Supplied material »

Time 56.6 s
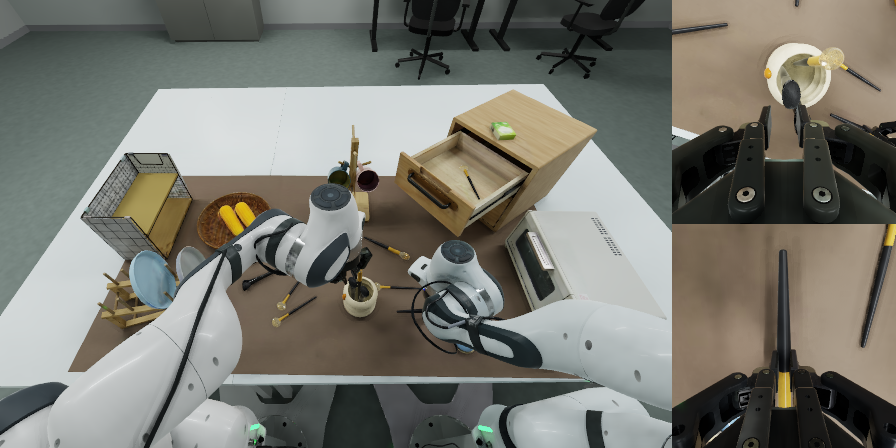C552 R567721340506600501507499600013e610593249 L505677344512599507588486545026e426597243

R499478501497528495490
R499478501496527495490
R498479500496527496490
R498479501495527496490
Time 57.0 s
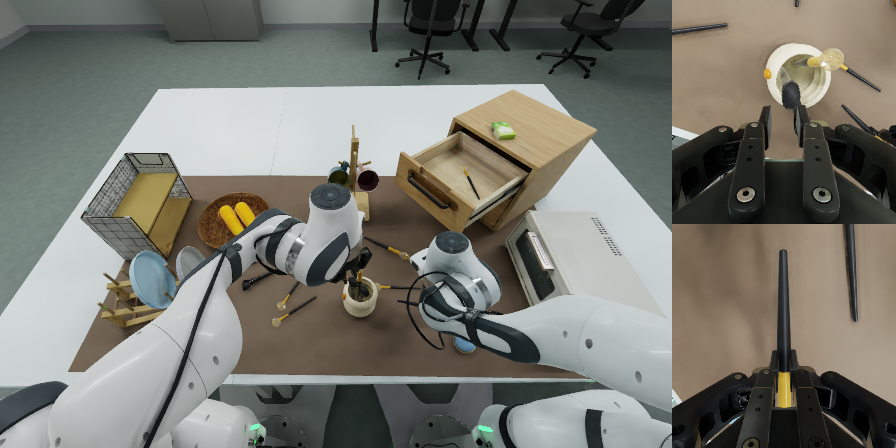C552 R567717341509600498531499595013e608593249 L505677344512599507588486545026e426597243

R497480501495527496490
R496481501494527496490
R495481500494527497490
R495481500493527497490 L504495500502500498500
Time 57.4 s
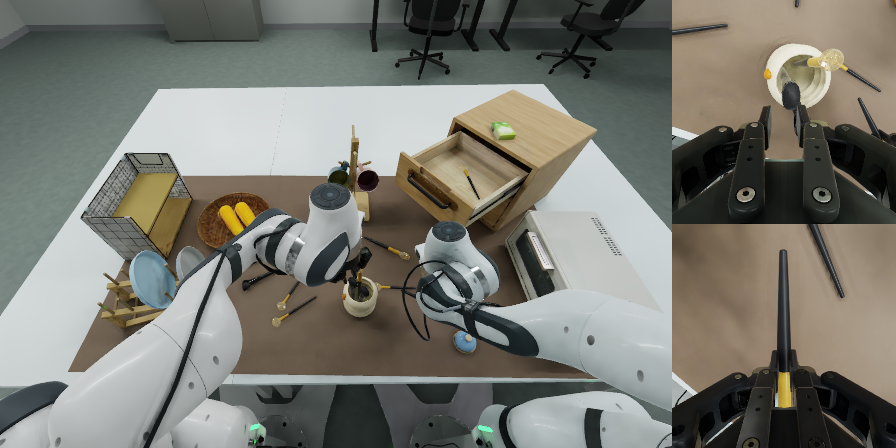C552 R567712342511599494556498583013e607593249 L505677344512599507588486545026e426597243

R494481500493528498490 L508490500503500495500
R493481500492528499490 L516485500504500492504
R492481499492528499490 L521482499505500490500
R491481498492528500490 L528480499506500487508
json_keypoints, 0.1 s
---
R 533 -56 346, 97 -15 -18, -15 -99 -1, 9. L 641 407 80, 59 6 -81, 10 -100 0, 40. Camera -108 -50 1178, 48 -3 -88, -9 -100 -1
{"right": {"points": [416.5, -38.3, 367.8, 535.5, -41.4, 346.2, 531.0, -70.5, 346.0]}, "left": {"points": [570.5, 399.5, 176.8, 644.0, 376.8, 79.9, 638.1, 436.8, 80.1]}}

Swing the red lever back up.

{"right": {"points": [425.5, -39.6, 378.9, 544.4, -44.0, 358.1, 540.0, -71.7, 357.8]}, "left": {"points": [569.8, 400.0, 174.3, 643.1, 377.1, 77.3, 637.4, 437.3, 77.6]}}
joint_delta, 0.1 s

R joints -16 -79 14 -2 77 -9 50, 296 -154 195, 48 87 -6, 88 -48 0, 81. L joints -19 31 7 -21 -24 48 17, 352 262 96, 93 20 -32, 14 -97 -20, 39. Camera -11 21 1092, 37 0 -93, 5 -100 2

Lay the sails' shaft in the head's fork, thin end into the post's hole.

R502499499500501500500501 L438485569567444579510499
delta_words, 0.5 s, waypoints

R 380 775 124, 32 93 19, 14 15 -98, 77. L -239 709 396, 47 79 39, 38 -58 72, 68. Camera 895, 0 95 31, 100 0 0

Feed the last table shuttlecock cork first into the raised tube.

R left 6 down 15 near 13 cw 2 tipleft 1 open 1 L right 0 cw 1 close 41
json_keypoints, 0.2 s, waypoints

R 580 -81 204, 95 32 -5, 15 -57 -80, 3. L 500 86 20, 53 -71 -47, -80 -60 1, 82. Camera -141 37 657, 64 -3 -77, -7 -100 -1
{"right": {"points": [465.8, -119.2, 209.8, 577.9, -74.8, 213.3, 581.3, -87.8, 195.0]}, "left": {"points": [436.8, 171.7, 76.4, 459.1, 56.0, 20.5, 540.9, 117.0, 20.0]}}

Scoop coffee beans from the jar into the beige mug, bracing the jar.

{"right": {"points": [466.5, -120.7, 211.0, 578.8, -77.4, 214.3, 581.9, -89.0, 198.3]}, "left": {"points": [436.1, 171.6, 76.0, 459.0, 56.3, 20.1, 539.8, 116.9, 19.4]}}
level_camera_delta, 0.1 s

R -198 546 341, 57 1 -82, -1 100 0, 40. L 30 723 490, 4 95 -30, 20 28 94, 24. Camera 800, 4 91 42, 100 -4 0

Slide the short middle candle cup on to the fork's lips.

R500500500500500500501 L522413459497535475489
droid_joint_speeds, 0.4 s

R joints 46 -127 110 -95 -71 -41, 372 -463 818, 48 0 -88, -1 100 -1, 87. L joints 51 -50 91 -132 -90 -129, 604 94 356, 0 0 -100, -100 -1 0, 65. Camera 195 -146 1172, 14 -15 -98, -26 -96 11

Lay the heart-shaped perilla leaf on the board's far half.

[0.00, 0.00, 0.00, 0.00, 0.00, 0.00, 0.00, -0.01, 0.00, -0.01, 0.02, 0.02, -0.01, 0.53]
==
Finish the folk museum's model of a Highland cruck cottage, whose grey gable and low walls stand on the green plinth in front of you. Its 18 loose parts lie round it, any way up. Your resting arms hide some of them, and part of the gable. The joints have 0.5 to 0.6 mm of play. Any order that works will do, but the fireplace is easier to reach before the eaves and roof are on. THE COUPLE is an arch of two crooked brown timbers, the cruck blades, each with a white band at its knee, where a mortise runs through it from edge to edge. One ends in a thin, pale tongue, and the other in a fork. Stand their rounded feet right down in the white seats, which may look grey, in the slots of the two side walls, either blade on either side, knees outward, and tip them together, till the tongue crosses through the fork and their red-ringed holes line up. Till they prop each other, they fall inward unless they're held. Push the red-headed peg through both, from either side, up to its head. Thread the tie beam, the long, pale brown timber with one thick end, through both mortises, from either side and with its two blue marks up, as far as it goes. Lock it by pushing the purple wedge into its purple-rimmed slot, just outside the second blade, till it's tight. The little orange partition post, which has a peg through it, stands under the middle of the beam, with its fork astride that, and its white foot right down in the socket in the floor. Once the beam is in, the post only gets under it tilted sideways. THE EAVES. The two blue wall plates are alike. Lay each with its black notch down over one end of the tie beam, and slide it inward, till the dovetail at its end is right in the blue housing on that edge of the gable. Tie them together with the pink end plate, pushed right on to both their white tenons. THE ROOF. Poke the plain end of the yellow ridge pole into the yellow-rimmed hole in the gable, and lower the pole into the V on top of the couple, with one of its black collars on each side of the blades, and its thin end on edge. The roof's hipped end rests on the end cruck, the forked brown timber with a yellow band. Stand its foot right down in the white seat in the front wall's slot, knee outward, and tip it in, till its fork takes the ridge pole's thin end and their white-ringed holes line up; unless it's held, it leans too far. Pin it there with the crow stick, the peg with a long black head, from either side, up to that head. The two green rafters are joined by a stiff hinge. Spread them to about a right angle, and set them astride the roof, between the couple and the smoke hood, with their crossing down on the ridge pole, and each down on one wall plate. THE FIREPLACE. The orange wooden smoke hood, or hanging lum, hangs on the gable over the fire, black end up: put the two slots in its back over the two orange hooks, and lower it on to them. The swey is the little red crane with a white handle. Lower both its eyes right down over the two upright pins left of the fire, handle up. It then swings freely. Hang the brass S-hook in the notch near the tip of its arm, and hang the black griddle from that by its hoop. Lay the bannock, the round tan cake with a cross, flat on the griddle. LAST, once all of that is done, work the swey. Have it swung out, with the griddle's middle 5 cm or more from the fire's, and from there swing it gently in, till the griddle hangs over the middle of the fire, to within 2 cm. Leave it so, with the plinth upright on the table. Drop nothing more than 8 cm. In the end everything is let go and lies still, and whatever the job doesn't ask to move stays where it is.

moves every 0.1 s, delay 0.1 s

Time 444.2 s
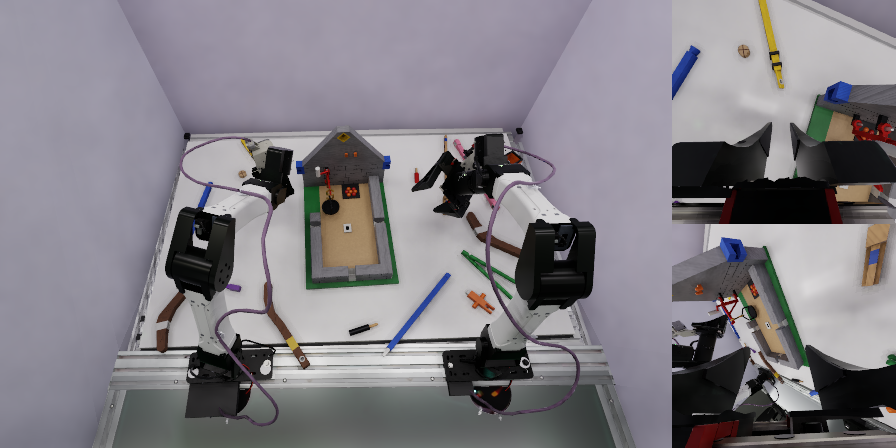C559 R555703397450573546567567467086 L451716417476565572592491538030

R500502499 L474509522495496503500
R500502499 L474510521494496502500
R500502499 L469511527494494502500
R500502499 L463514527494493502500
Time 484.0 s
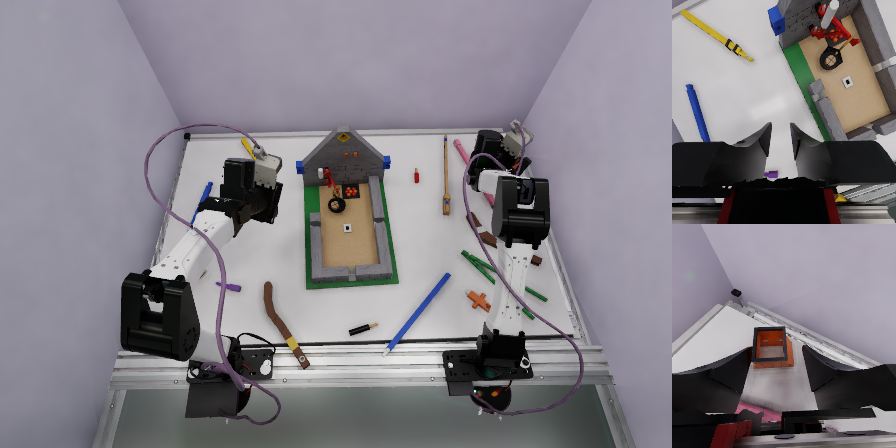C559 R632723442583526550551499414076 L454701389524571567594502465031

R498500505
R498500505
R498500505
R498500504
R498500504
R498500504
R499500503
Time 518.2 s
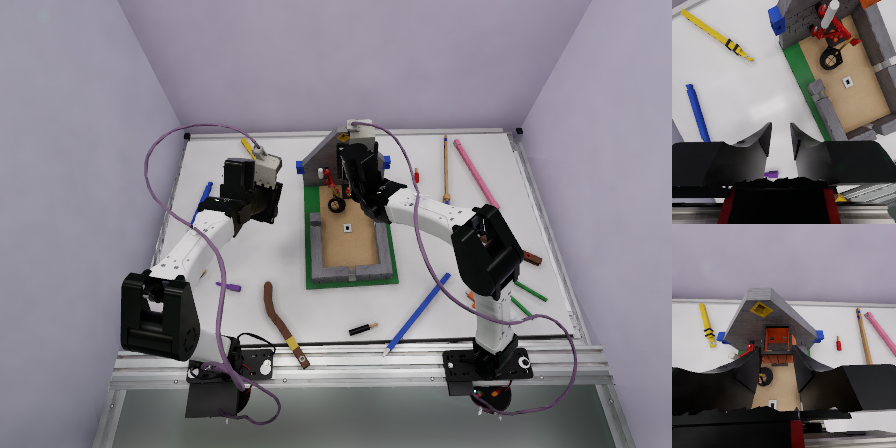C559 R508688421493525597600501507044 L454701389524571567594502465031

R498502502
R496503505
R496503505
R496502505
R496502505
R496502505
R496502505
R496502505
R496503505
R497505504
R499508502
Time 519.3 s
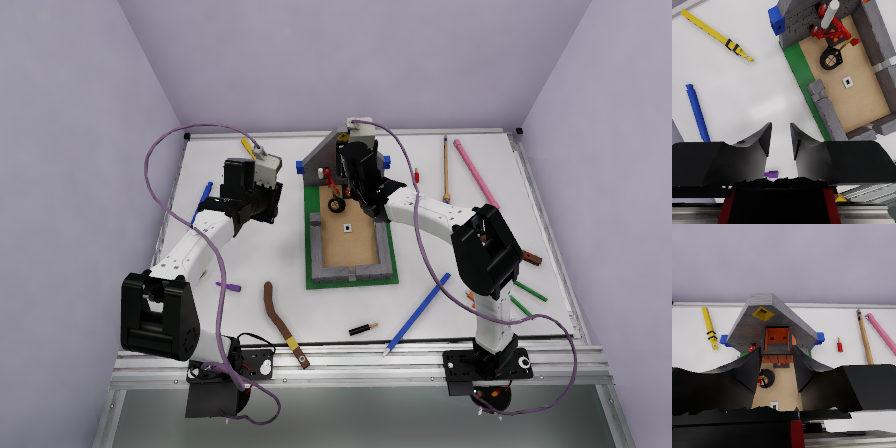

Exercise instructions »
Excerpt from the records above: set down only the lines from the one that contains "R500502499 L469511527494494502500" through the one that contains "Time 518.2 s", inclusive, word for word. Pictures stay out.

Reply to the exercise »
R500502499 L469511527494494502500
R500502499 L463514527494493502500
Time 484.0 s
C559 R632723442583526550551499414076 L454701389524571567594502465031

R498500505
R498500505
R498500505
R498500504
R498500504
R498500504
R499500503
Time 518.2 s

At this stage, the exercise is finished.